I am struggling with the following problem and would appreciate any help I can get.
Given the points $A=(1,2,3)$, $B=(-2,1,0)$ and $C=(2,0,1)$, I need to find:
(a) the area of the triangle formed by these points
(b) the angle at point $A$
Here is my attempt at solving the problem:
(a) To find the area of the triangle, I first need to find the length of its sides. Using the distance formula, I find that $AB = \sqrt{18}$, $AC = \sqrt{14}$, and $BC = \sqrt{26}$. Next, I use Heron's formula to find the area of the triangle:
$$ \begin{aligned} s & =\frac{1}{2}(A B+A C+B C) \\ & =\frac{1}{2}(\sqrt{18}+\sqrt{14}+\sqrt{26}) \\ & =\frac{1}{2} \sqrt{2(9+7+13+2 \sqrt{126}+2 \sqrt{117}+2 \sqrt{39})} \\ & \approx 6.222 \end{aligned} $$ Therefore, the area of the triangle is approximately 6.222 square units.

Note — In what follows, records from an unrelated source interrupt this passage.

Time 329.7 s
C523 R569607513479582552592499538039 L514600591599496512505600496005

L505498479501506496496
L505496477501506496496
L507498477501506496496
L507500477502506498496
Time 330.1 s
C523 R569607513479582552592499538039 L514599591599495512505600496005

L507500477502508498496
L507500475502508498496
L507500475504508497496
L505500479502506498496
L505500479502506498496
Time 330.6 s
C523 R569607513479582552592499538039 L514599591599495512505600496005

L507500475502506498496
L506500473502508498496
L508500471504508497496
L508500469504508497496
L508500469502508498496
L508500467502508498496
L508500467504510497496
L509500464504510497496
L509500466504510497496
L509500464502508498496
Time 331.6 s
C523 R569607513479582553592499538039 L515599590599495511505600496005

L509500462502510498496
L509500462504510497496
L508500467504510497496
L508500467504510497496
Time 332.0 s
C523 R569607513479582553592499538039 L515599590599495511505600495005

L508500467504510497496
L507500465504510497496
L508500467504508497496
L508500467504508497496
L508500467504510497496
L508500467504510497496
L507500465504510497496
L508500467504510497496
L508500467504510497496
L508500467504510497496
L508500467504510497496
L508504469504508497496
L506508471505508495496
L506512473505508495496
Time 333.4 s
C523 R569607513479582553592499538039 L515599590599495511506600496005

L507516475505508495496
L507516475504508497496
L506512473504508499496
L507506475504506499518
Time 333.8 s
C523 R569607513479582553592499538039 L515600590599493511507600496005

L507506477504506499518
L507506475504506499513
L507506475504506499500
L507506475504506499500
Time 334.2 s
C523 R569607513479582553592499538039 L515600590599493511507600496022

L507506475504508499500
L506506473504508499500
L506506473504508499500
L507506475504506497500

(b) To find the angle at point $A$, I need to use the dot product. Let $\vec{AB}$ and $\vec{AC}$ be the vectors from $A$ to $B$ and $C$, respectively. Then, the angle at point $A$ is given by:
$$ \theta=\cos ^{-1}\left(\frac{\overrightarrow{A B} \cdot \overrightarrow{A C}}{|\overrightarrow{A B}||\overrightarrow{A C}|}\right) $$
Computing the dot product and magnitudes, I get:
$$ \overrightarrow{A B} \cdot \overrightarrow{A C}=-5, \quad|\overrightarrow{A B}|=\sqrt{18}, \quad|\overrightarrow{A C}|=\sqrt{14} $$
Substituting these values into the formula, I get: $$ \theta=\cos ^{-1}\left(\frac{-5}{\sqrt{18} \sqrt{14}}\right) \approx 1.744 $$